2) Python doesn't have declared/static types, so how does Java know which
python idf() method to call?

-ofer

> -----Original Message-----
> From: [EMAIL PROTECTED] 
> [mailto:[EMAIL PROTECTED] On Behalf Of Ofer Nave
> Sent: Thursday, March 15, 2007 4:09 PM
> To: [email protected]
> Subject: RE: [pylucene-dev] why isn't my custom Similarity 
> objectchangingthebehavior?
> 
> Sorry for the rapid-fire messages...
> 
> Final sanity check script:
> 
> ---
> class Foo(object):
>     pass
> 
> class Bar(Foo):
>     pass
> 
> foo = Foo()
> print foo
> bar = Bar()
> print bar
> ---
> 
> Output:
> ---
> <__main__.Foo object at 0x2a955e3210>
> <__main__.Bar object at 0x2a955e31d0>
> ---
> 
> Clearly, inheritance is working correctly there.  Yet I'm 
> doing the same thing in my PyLucene script, and not getting 
> the same result.
> 
> What's interesting is that the format of the stringfied 
> object reference is different between by PyLucene script
> ('[EMAIL PROTECTED]') and 
> my sanity check script ('<__main__.Foo object at 
> 0x2a955e3210>').  Does this have something to do with the 
> Java -> gcj -> Python transformation?
> 
> -ofer
> 
> > -----Original Message-----
> > From: [EMAIL PROTECTED]
> > [mailto:[EMAIL PROTECTED] On Behalf 
> Of Ofer Nave
> > Sent: Thursday, March 15, 2007 4:04 PM
> > To: [email protected]
> > Subject: RE: [pylucene-dev] why isn't my custom Similarity object 
> > changingthebehavior?
> > 
> > I updated the first section in main() with this:
> > 
> >     store = build_index()
> >     searcher = PyLucene.IndexSearcher(store)

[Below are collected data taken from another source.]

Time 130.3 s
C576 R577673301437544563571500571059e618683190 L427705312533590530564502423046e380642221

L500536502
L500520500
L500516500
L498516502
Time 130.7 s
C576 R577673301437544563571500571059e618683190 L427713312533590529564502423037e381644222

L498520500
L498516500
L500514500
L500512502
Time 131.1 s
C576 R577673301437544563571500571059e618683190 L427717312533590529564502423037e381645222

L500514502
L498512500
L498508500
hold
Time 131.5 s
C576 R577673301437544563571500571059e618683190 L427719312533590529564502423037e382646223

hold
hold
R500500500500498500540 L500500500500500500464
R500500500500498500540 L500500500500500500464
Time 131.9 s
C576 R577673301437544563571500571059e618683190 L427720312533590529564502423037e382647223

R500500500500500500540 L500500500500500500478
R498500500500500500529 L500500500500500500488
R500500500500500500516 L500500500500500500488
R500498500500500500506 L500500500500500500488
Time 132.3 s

> >     foo = searcher.getSimilarity()
> >     print foo
> >     bar = SimilaritySansTF()
> >     print bar
> >     searcher.setSimilarity(bar)
> >     foo = searcher.getSimilarity()
> >     print foo
> >     parser = PyLucene.QueryParser('_all_',
> > PyLucene.StandardAnalyzer())
> > 
> > It's a sanity check to ensure that I'm creating an object of type 
> > SimilaritySansTF, and that the setSimilarity() call worked.
> > 
> > The first three lines of output are:
> > 
> > ---
> > [EMAIL PROTECTED]
> > [EMAIL PROTECTED]
> > [EMAIL PROTECTED]
> > ---
> > 
> > Now I'm thorougly baffled.  The bar variable is being directly set 
> > with the object created by the constructor call SimilaritySansTF(), 
> > and yet when I print bar, it still identifies itself as type 
> > DefaultSimilarity.
> > 
> > I'm new to Python.  Am I not understanding how inheritance 
> works here?
> > 
> > -ofer
> > 
> > > -----Original Message-----
> > > From: [EMAIL PROTECTED]
> > > [mailto:[EMAIL PROTECTED] On Behalf
> > Of Ofer Nave
> > > Sent: Thursday, March 15, 2007 3:46 PM
> > > To: list: pylucene-dev
> > > Subject: [pylucene-dev] why isn't my custom Similarity
> > object changing
> > > thebehavior?
> > > 
> > > I'm just now starting to play with the scoring algorithm.  
> > > The first change I want to make is to have the score ignore term 
> > > frequency.  I created this test script to validate my
> > understanding of
> > > the API, but my custom Similarity class doesn't seem to
> > affect the tf
> > > values in the output, and I can't figure out why.  I've
> > looked at the
> > > docs, the scoring page on the lucene site, and various
> > archived posts,
> > > and I don't see anything I've done wrong.
> > > 
> > > The print statement in tf() was to test if the overridden 
> method is 
> > > even getting called.  It's not.
> > > 
> > > ---
> > > import PyLucene
> > > 
> > > def main():
> > >     store = build_index()
> > >     searcher = PyLucene.IndexSearcher(store)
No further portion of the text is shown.